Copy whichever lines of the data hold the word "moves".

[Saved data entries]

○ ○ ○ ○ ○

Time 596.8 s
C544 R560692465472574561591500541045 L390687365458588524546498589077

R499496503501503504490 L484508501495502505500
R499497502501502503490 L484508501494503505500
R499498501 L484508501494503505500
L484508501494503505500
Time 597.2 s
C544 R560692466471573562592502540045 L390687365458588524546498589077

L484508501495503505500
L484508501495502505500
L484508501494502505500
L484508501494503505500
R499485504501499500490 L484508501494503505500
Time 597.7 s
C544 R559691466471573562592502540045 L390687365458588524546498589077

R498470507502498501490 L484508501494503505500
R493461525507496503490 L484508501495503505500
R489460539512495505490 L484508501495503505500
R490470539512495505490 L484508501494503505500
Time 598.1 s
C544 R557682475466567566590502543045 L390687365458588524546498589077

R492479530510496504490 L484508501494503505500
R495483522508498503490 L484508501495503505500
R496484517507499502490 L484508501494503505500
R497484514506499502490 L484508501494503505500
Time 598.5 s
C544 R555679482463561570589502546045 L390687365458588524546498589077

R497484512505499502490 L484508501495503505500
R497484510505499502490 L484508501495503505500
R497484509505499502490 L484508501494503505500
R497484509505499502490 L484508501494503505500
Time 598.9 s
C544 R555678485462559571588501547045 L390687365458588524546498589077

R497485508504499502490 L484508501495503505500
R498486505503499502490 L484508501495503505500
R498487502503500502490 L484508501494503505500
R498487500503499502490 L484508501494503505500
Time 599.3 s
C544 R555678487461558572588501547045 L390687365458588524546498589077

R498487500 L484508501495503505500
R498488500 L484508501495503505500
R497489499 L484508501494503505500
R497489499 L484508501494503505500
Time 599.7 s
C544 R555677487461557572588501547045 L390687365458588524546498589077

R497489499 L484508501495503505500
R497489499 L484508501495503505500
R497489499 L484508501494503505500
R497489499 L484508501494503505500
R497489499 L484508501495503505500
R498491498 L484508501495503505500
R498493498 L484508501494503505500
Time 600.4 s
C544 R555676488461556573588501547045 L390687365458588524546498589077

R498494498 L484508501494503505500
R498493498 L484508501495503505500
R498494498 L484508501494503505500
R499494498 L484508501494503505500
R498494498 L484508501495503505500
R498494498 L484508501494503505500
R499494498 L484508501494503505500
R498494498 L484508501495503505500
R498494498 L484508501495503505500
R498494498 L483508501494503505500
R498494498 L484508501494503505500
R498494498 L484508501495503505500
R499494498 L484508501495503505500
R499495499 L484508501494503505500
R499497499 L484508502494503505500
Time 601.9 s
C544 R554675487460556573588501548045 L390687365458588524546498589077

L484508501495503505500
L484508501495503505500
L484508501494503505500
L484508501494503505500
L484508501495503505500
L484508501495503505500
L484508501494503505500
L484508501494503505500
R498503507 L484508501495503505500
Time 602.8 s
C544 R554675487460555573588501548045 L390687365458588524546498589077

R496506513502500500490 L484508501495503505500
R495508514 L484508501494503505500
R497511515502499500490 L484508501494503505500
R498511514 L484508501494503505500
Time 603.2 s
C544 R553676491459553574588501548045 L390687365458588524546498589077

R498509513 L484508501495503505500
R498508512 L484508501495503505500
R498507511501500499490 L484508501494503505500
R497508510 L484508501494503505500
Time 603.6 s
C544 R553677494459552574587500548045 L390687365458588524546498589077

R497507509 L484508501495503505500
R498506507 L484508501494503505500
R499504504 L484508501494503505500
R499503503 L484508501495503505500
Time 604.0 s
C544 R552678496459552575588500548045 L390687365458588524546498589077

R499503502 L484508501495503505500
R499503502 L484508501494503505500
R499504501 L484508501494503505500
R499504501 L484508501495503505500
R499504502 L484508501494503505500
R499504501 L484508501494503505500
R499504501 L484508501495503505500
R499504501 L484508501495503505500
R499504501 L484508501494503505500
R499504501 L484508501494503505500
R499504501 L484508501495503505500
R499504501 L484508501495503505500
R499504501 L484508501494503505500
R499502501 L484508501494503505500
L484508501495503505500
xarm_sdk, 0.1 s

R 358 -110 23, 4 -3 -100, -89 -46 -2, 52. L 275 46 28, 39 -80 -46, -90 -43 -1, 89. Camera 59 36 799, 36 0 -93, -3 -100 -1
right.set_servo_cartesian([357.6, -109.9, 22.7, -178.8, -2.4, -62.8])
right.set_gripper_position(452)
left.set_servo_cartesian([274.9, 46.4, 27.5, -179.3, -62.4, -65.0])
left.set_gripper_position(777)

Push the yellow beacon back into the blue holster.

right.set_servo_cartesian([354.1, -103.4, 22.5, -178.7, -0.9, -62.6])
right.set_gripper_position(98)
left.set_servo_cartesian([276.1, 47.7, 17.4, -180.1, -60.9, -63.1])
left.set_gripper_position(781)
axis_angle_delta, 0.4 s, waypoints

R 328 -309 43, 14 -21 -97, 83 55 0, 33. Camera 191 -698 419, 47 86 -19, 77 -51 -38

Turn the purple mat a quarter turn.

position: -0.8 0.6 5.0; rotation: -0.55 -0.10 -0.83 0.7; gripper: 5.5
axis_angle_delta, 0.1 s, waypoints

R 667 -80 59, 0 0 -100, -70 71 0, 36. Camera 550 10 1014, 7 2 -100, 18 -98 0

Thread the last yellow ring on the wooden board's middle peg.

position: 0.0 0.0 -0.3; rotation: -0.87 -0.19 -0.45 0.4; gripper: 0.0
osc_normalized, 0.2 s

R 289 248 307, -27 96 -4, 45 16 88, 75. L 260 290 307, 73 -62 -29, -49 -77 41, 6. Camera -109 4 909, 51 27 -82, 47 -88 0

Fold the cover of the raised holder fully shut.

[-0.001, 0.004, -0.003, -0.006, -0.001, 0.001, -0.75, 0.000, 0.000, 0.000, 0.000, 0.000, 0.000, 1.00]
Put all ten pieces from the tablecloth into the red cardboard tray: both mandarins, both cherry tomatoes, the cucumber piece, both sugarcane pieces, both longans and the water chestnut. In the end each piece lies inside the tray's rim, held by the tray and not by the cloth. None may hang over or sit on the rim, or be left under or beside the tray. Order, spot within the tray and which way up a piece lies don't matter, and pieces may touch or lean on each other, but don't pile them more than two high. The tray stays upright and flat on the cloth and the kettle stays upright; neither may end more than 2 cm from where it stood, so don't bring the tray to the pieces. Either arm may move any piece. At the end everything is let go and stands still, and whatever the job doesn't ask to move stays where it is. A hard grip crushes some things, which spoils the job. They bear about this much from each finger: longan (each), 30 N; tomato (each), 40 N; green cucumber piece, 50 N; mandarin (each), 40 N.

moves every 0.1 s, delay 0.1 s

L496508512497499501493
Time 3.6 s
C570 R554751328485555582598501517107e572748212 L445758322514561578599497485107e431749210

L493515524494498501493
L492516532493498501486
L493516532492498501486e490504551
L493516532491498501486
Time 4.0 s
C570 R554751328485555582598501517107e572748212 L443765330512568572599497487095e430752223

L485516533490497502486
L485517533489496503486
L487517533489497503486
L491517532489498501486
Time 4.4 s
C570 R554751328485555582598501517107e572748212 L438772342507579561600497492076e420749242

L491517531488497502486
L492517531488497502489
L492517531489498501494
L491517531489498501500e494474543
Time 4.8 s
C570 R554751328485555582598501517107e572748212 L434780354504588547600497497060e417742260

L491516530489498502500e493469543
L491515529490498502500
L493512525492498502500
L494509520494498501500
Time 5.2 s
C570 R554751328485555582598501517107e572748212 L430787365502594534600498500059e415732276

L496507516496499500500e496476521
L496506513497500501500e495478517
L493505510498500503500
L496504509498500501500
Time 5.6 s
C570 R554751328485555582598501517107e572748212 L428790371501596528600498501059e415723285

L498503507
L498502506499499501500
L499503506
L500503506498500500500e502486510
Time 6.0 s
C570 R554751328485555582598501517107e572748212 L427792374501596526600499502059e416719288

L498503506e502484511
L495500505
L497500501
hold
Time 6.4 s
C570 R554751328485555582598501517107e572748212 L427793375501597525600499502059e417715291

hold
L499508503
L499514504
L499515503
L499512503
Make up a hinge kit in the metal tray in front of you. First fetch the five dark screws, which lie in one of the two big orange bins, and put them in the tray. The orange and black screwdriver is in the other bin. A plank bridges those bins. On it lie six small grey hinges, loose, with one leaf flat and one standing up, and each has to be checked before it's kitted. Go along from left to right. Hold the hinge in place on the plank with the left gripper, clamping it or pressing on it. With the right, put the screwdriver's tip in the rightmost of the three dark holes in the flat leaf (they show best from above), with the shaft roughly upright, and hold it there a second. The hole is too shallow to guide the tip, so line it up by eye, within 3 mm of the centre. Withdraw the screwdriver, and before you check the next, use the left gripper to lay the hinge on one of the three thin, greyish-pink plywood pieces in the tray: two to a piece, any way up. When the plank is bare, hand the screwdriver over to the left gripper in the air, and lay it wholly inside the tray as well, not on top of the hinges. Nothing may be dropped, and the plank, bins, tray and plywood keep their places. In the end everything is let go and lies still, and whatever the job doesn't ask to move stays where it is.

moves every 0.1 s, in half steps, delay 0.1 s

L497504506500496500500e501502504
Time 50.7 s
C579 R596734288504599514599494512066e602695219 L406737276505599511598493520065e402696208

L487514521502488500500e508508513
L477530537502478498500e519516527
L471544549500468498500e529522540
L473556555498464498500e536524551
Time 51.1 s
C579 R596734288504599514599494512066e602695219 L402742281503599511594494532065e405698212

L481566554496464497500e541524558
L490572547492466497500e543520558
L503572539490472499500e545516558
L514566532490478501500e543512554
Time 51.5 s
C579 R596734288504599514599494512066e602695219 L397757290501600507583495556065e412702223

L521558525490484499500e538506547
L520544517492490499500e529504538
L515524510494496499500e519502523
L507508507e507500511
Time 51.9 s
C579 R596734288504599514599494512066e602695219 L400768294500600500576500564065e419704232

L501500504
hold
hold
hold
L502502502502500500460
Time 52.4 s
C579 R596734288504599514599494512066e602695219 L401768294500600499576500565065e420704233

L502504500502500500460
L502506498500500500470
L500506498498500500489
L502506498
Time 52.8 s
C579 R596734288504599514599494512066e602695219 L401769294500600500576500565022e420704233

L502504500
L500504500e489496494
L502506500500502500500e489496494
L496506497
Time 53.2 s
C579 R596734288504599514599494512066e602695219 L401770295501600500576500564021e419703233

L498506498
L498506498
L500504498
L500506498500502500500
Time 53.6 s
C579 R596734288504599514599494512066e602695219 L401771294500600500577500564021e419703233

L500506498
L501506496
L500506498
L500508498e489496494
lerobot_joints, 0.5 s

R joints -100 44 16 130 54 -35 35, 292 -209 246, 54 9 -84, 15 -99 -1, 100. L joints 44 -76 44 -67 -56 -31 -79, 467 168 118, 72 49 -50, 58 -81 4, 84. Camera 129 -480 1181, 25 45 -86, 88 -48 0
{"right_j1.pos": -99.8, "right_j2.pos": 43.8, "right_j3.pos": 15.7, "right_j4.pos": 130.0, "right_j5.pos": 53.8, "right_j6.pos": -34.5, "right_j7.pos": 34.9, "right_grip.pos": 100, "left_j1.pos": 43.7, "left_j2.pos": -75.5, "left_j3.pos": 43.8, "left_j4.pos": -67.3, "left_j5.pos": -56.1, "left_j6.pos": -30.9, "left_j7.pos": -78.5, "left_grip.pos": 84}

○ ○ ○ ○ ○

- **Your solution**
moves every 0.1 s, delay 0.1 s
moves every 0.1 s, in half steps, delay 0.1 s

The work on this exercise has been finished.